Invisible in the City | Teen Ink

Invisible in the City

May 5, 2016
By Luckystar78 ELITE, London, Other
Luckystar78 ELITE, London, Other
114 articles 0 photos 97 comments

Favorite Quote:
"..though warm as summer it was fresh as spring." (Thomas Hardy) ("Far from the Madding crowd")


I fumble with the sticky packet in my pocket, scrambling for a packet to sedate the burn on my tongue, the food stains on my almost perfectly white teeth.


I take a stick out, and the gum in my palm pops inside my mouth and soothes the churning uncertainty writhing in my bones; much better, cleaner, than a cigarette.


I bask in the minty freshness of my small treat, consuming a filter of air, no doubt breathing in carbon dioxide and all the other filthy pollution floating inside the smoke in the city.


The rock-hard, cemented pavement is the only sound that drifts inside my ears, drifting inside my soundless being, the emptiness rotting away inside.


I inhale another gasp of air.


The raucous conversations of passer-by’s and the screams of traffic screeching through the evening light hum inside my head. I focus on the blurring buildings as I walk, glass doors reflecting the burning pain in my eyes, the pupil widened for help, for attention.

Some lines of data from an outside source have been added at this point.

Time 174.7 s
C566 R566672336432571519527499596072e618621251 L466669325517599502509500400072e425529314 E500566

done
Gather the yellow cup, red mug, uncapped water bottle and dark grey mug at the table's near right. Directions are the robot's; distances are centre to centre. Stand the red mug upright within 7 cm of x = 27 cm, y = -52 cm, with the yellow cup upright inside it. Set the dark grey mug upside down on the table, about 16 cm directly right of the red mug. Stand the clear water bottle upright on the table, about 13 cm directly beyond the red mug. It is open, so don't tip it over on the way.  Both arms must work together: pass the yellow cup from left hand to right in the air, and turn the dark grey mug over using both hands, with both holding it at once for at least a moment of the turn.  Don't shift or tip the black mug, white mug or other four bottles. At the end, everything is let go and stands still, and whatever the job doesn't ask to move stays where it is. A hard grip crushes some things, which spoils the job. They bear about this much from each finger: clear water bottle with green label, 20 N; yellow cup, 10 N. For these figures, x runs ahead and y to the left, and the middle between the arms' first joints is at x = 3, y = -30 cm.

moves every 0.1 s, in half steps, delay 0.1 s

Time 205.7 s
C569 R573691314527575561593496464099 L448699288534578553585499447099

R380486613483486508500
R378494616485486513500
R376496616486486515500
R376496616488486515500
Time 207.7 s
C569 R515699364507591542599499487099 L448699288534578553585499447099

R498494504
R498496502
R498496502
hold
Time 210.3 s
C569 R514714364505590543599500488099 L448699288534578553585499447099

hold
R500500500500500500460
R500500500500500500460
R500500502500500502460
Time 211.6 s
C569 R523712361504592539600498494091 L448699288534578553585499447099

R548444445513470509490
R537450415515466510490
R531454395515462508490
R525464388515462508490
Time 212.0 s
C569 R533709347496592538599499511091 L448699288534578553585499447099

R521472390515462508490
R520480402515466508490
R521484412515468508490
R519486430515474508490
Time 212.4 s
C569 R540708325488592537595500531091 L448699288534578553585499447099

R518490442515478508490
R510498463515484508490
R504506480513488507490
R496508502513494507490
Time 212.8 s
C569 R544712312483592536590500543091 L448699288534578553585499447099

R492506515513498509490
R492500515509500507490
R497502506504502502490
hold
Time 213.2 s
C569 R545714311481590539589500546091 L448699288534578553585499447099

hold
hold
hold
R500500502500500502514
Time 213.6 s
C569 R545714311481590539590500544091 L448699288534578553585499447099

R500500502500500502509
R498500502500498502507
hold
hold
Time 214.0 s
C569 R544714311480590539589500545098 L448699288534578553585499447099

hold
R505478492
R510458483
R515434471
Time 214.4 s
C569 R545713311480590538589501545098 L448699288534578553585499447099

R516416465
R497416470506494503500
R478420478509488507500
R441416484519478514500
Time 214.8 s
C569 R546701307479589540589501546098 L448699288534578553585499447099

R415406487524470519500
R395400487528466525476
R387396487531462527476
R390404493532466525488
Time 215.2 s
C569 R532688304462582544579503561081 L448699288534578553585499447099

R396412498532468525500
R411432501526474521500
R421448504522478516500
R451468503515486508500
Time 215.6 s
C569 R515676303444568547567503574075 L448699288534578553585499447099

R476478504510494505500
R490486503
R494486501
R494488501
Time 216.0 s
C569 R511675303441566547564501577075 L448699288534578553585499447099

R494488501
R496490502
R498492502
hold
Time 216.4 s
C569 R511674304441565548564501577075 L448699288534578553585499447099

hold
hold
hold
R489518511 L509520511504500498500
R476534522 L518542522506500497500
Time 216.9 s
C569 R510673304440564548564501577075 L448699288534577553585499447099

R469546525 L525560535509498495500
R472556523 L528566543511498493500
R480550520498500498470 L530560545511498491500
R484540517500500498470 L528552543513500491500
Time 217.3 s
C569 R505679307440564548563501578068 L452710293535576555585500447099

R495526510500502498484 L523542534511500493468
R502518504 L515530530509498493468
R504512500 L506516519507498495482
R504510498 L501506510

Why doesn’t anyone ever see me?
Why am I invisible in the city?


I choke on the dirty air, clutch my bony sides, feel a hot teardrop squeeze onto my cheek. As I flatten my back against a vintage shop door and close my eyes, a faint pink shade darkens my skin, betraying my shame.


I wish I could go home. But it isn’t home anymore, hasn’t been for a long time.


There are over ten million citizens in the city. And not one of them stops by to see if I am alright.


But I am alright. I always am.


The shadows of the haunted are used to fading into darkness; irrelevant, worthless, insignificant, invisible in the city.


The author's comments:

This depicts the experience of loneliness and alienation in a huge city; from the perspective of the underclass in society: how we hurry past their pain and torment and turn our eye away. The city can be a dark, or amazing place.